Чтобы оставить за собой последнее слово, боси не ответил на едкую реплику Гарри Смита и примечание лейтенанта Фелимора. Рыкнув на гребцов, оп молчал с минуту, затем проронил:

– У нас нет высоких мачт и парусов, и боюсь, что Смиту придется заняться работой на камбузе и наводить блеск в некоторых других местах…

– Не забывайте, боси, что Смит – старший матрос, – напомнил Фелимор.

– У него есть документ?

– Наши документы остались на «Грейхаунде».

– Сделаем запрос.

– Я удостоверяю!

– Хорошо. Я не решаю. Вы знаете, кто решает.

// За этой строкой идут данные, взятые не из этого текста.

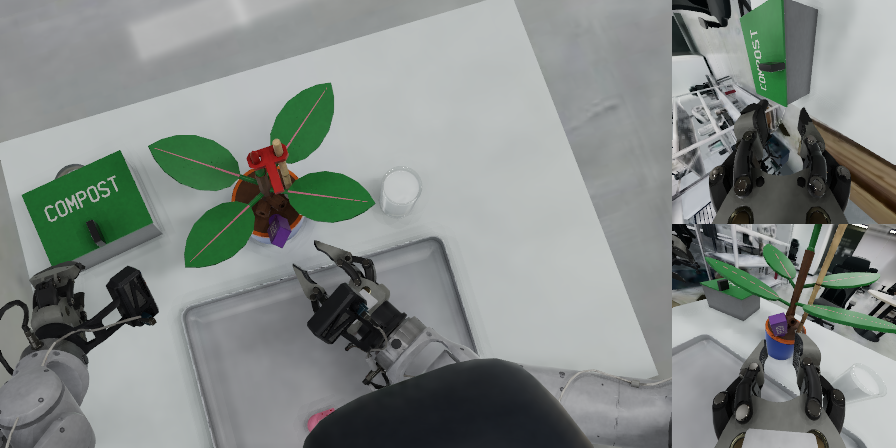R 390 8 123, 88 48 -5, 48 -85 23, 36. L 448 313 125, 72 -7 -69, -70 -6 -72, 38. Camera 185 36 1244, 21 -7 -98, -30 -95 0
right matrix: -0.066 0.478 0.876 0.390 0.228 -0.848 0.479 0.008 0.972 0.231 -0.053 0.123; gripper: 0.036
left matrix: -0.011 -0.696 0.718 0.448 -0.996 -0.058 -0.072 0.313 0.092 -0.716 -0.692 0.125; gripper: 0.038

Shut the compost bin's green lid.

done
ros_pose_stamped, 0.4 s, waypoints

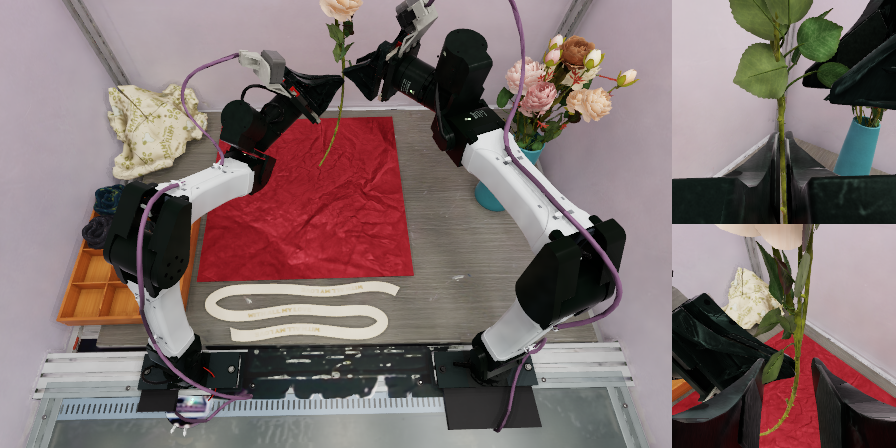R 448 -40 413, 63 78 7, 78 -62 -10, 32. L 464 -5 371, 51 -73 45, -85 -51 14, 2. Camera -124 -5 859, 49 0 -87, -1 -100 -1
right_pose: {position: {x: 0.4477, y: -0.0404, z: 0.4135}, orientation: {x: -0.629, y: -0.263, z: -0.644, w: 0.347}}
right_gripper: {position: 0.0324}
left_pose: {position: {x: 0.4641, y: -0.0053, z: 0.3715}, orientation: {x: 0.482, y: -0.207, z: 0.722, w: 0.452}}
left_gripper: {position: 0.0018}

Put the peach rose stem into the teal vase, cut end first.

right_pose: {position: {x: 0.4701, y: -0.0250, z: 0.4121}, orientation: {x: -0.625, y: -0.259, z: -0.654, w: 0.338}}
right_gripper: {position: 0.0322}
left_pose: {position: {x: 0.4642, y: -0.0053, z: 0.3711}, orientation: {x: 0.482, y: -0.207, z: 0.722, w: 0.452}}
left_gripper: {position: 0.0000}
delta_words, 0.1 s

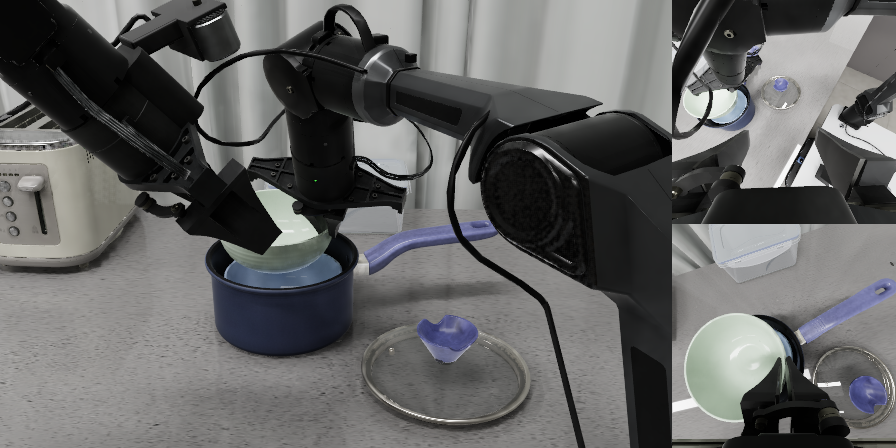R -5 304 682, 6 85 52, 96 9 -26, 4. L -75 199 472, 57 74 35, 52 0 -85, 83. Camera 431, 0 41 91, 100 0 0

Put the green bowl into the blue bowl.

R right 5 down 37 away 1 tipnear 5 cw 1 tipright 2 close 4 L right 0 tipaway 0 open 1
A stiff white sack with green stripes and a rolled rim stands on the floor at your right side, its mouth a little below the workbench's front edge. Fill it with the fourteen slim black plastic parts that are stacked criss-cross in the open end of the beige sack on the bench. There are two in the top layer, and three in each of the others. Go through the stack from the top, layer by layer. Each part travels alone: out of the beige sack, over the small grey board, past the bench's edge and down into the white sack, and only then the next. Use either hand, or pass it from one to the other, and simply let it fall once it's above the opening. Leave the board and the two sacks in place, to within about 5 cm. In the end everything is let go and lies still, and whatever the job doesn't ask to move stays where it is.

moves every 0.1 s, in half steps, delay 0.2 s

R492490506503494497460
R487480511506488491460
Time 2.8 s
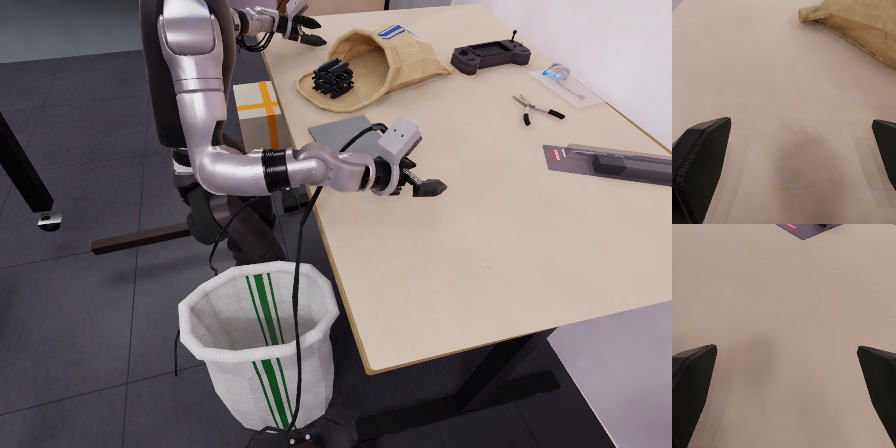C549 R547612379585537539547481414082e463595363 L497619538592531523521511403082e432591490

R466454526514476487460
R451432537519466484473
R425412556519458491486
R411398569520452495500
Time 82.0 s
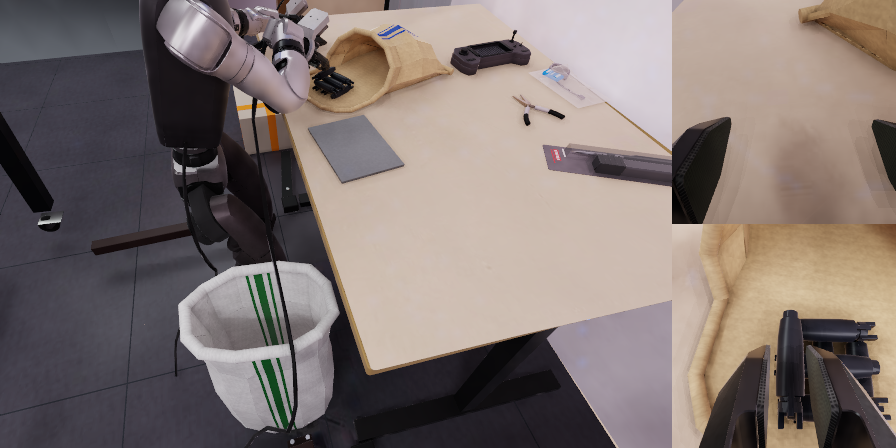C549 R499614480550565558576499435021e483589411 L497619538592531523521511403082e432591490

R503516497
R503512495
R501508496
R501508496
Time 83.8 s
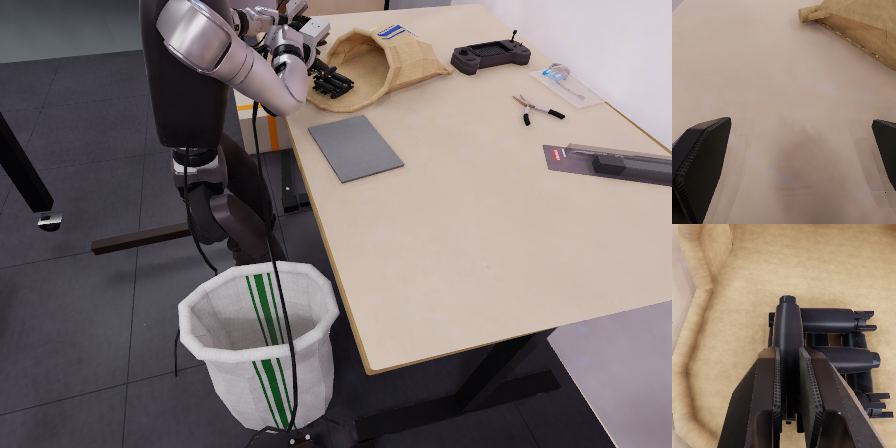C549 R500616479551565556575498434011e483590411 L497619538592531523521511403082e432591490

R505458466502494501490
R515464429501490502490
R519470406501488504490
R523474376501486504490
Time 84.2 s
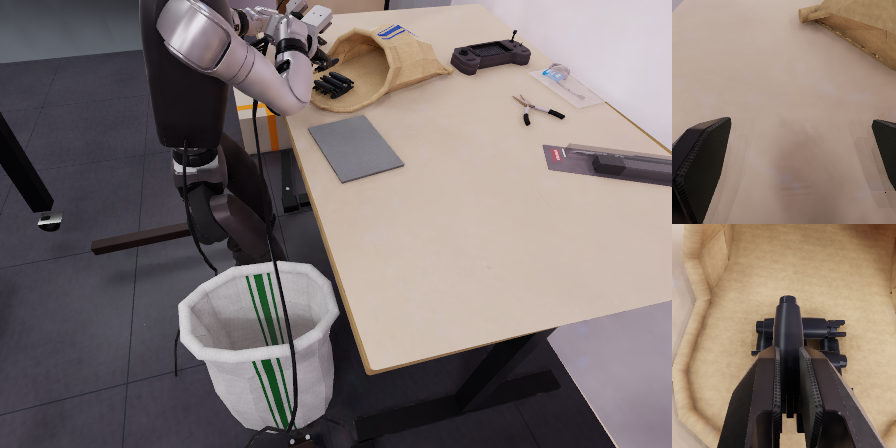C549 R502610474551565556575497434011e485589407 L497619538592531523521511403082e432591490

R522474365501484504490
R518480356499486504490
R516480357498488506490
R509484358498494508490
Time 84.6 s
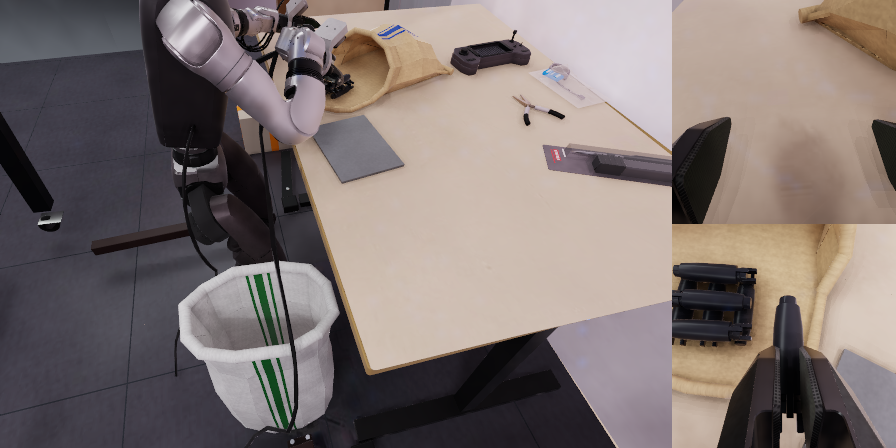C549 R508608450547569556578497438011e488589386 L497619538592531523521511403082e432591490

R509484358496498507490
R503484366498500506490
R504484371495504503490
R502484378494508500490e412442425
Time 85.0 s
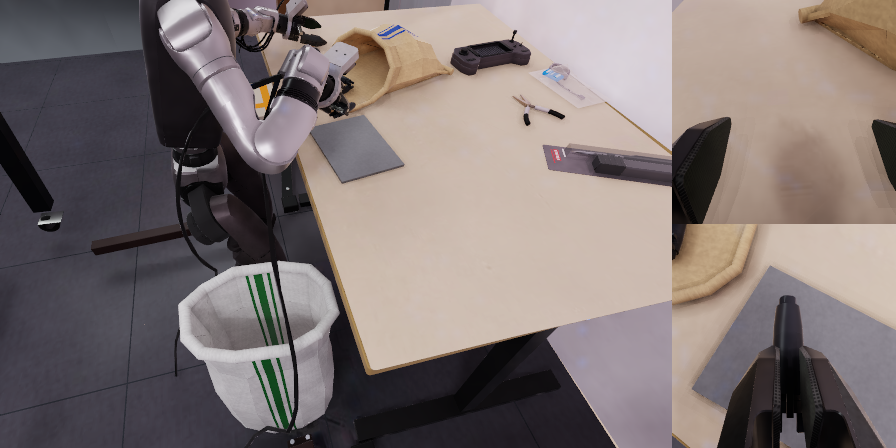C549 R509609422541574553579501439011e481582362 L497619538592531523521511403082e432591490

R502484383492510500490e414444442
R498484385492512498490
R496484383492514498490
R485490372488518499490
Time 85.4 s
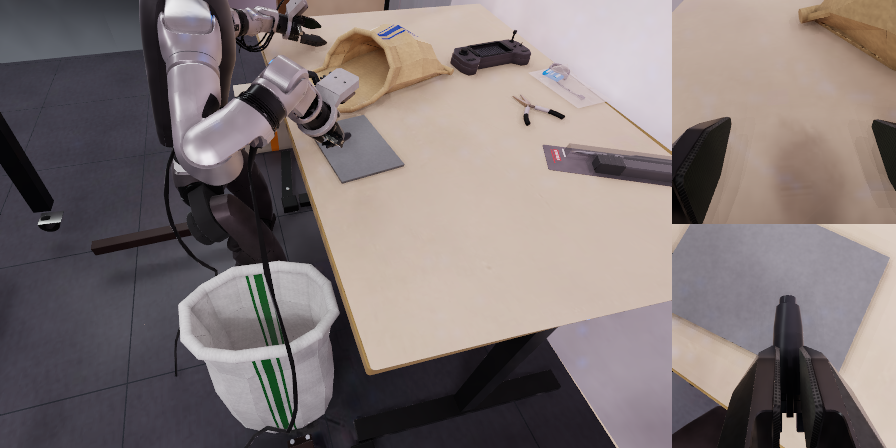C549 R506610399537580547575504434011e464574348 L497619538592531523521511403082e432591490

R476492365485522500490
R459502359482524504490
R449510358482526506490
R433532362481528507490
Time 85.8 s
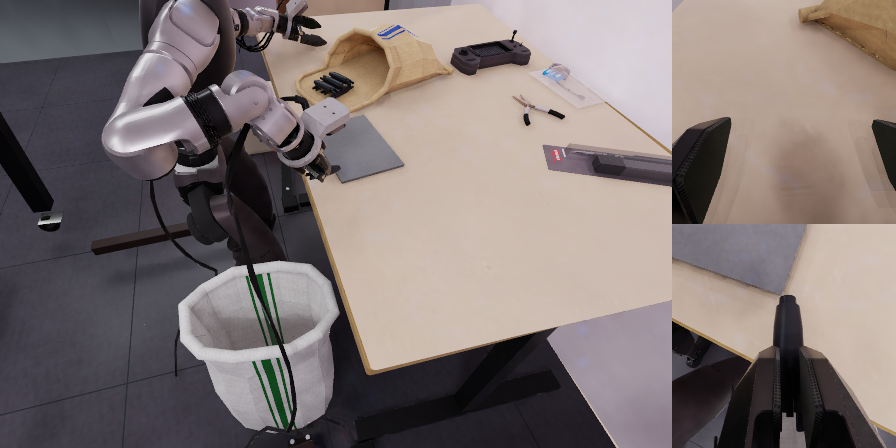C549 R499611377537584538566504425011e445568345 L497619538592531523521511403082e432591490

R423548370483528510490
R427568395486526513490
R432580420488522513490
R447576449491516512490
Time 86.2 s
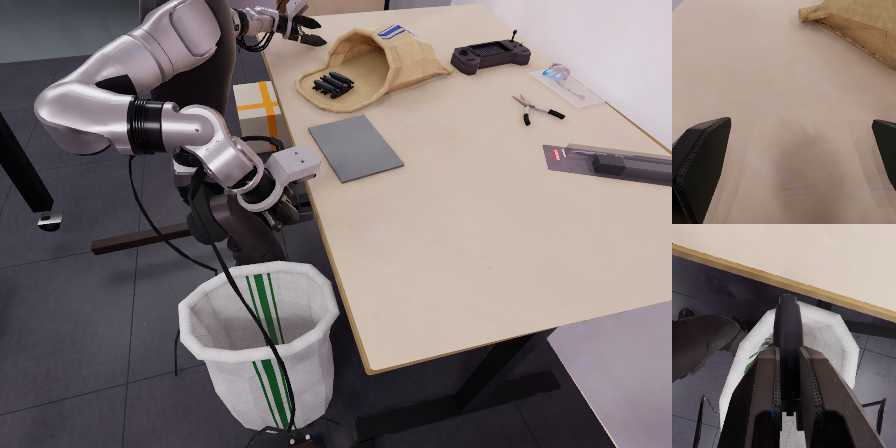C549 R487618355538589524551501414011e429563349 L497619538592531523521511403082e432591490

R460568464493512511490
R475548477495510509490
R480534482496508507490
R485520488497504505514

На этом первый разговор с боцманом был закончен. Боси затаил злобу и на Фелимора, которому он сделать ничего не мог, и на Гарри Смита, находившегося всецело в его власти.

В тот же день, чтобы показать настоящее место Смиту на «Отранто», боси не стал вызывать его к себе в каюту, как он любил делать, а подошел к нему в кубрике и сказал вскочившему и стоявшему навытяжку Смиту:

– Вот что, Смит! Все разговоры, что ты старший матрос, ничем пока не подтверждаются, твой лейтенант сам не имеет документов. Сделают запрос, как полагается. Пока ты займешься, как я уже сказал, работой на камбузе, но это не основная твоя работа, главное – будешь наводить лоск во всех гальюнах. Понял?

Гарри Смит молчал, сраженный несправедливостью. Гальюны убирали по очереди, да еще провинившиеся – по наряду, а тут ни за что ни про что такое унижение.

Боси остался доволен произведенным впечатлением и на Смита и на матросов, его пошатнувшийся авторитет был с блеском восстановлен. Боси сморщился, что у него заменяло улыбку:

– Ну как, Смит? Понял наконец, где ты находишься? И помни: тебе надо много потрудиться, чтобы опять занять прежнее место во флоте его величества!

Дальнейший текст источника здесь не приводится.